La préoccupation mallarméenne
Pour comprendre la rhétorique de l’illisible derridienne, il est nécessaire de l’inscrire dans une filiation à la fois trop évidente et souvent négligée : celle de Mallarmé. Toute l’œuvre de Derrida témoigne d’une préoccupation mallarméenne ; un seul coup d’œil à l’entrée « Mallarmé » du Derridex suffit pour s’assurer de son importance comme de sa constance : le nom apparaît dans plus de 28 ouvrages, de 1961 dans l’« Introduction » à L’Origine de la géométrie d’Edmund Husserl 45, à 2003 dans Genèses, généalogies, genres et le génie 46. Si « La double séance » constitue l’étude la plus approfondie que Derrida a jamais consacrée au poète, il faut également mentionner le chapitre « Mallarmé » rédigé pour le troisième volume du Tableau de la littérature française de Gallimard, en 1974 47. Outre « La double séance », texte entièrement consacré à « Mimique », figurent dans notre corpus des références explicites à Mallarmé : le « coup de donc » qui conclut « Tympan » et sert de coup d’envoi à Marges 48, ou encore l’analyse d’« Aumône » suivie de celle de la traduction de « The Bells » d’Edgar Poe, dans Glas 49. Mais on ne saurait réduire la présence de Mallarmé dans ces textes à quelques références ; parler de préoccupation plutôt que d’intertextualité permet justement d’aborder la question de l’influence de Mallarmé de manière plus subtile et plus large que ne l’autorise le simple relevé d’occurrences 50. La question des rapports entre les deux œuvres déborde la simple référence à trois égards au moins : elles se retrouvent autour d’une certaine conception du texte ; elles partagent une rhétorique de l’illisibilité ; elles exhibent un rapport comparable à la langue.

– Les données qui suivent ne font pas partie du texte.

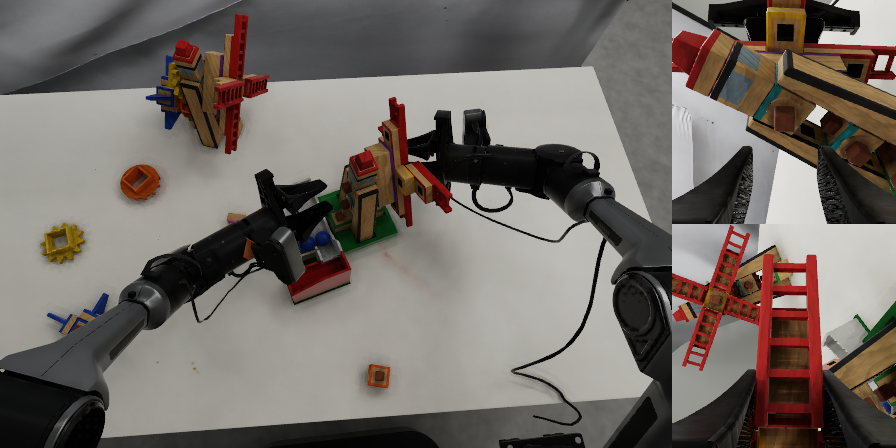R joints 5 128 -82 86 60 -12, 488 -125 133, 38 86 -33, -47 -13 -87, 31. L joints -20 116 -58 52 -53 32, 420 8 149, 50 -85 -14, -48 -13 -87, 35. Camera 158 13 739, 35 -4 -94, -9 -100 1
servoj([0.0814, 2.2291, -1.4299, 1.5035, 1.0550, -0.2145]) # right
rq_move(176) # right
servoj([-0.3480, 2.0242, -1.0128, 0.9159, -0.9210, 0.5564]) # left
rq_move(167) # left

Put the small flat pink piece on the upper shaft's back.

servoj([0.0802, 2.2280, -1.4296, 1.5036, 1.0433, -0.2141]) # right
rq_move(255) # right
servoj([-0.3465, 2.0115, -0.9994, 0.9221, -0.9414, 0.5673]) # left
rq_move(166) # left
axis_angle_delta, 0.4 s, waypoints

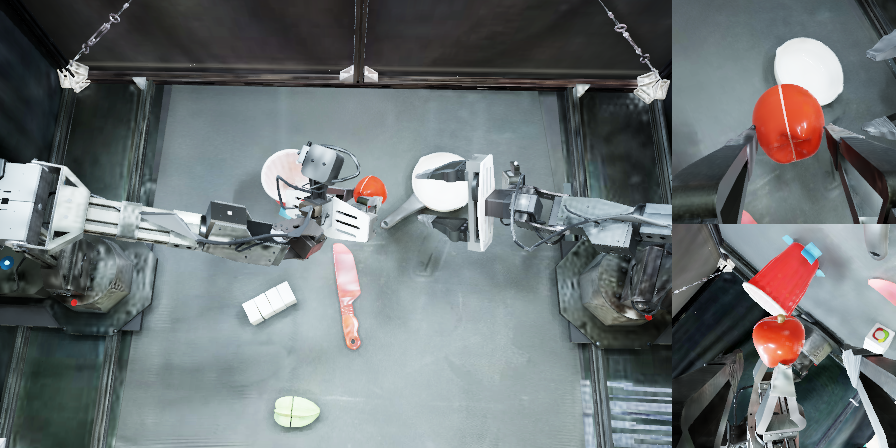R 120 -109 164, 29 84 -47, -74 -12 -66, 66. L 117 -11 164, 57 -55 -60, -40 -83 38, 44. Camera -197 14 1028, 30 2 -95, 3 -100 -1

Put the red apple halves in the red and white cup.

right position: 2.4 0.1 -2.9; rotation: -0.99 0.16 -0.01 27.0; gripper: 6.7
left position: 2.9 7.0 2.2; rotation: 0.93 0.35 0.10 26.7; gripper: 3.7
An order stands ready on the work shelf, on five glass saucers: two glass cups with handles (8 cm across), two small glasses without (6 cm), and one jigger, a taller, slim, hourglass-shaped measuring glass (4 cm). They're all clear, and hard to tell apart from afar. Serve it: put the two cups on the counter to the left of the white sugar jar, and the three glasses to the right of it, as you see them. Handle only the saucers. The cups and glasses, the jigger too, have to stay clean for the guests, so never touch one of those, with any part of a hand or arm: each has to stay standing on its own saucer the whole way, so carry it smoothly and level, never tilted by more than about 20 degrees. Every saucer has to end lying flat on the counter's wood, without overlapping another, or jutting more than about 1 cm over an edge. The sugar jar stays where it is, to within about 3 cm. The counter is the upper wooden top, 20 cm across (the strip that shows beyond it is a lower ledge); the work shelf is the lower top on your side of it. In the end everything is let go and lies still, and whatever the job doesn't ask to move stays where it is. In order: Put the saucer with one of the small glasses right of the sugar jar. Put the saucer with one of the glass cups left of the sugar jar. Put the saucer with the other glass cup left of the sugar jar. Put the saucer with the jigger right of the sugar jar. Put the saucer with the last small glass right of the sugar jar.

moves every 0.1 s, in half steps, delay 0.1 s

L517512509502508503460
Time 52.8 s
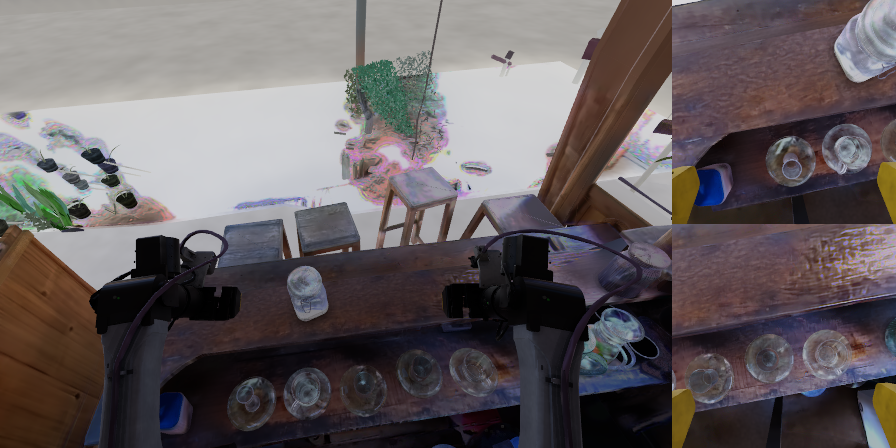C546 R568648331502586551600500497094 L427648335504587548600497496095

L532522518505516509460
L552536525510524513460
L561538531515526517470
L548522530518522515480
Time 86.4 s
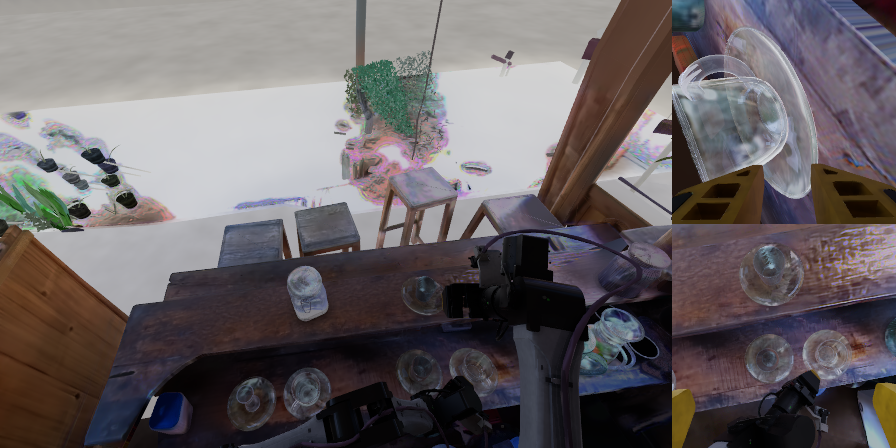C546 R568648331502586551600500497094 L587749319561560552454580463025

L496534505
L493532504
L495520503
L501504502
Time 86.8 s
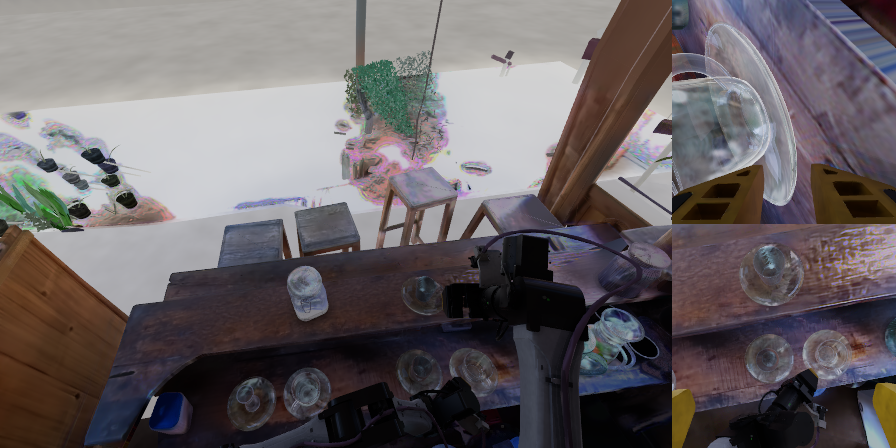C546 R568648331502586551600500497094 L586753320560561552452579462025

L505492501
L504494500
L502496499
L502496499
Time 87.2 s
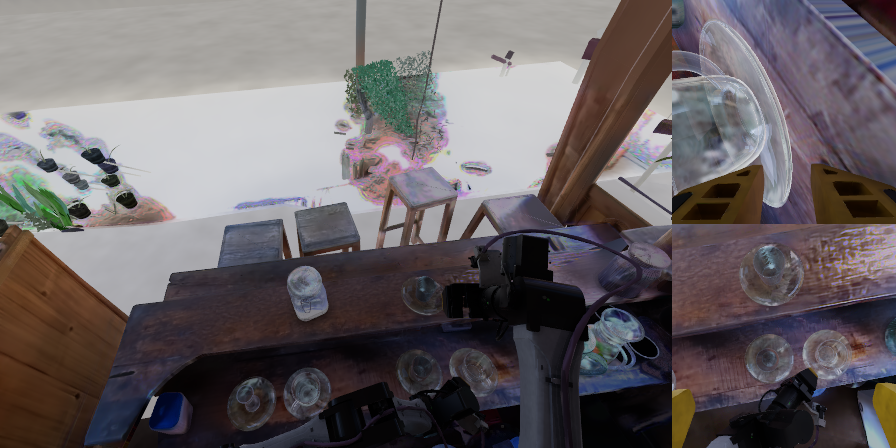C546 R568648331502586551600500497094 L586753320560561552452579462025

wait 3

D’abord, ces textes radicalisent, dans leur mise en page mais aussi dans leur syntaxe, une conception du texte articulée sur la question du rythme, telle qu’elle s’élabore notamment dans la « Préface » à Un coup de dés :
L’avantage, si j’ai droit à le dire, littéraire, de cette distance copiée qui mentalement sépare des groupes de mots ou les mots entre eux, semble d’accélérer tantôt et de ralentir le mouvement, le scandant, l’intimant même selon une vision simultanée de la page : celle-ci prise pour unité comme l’est autrepart le Vers ou ligne parfaite 51.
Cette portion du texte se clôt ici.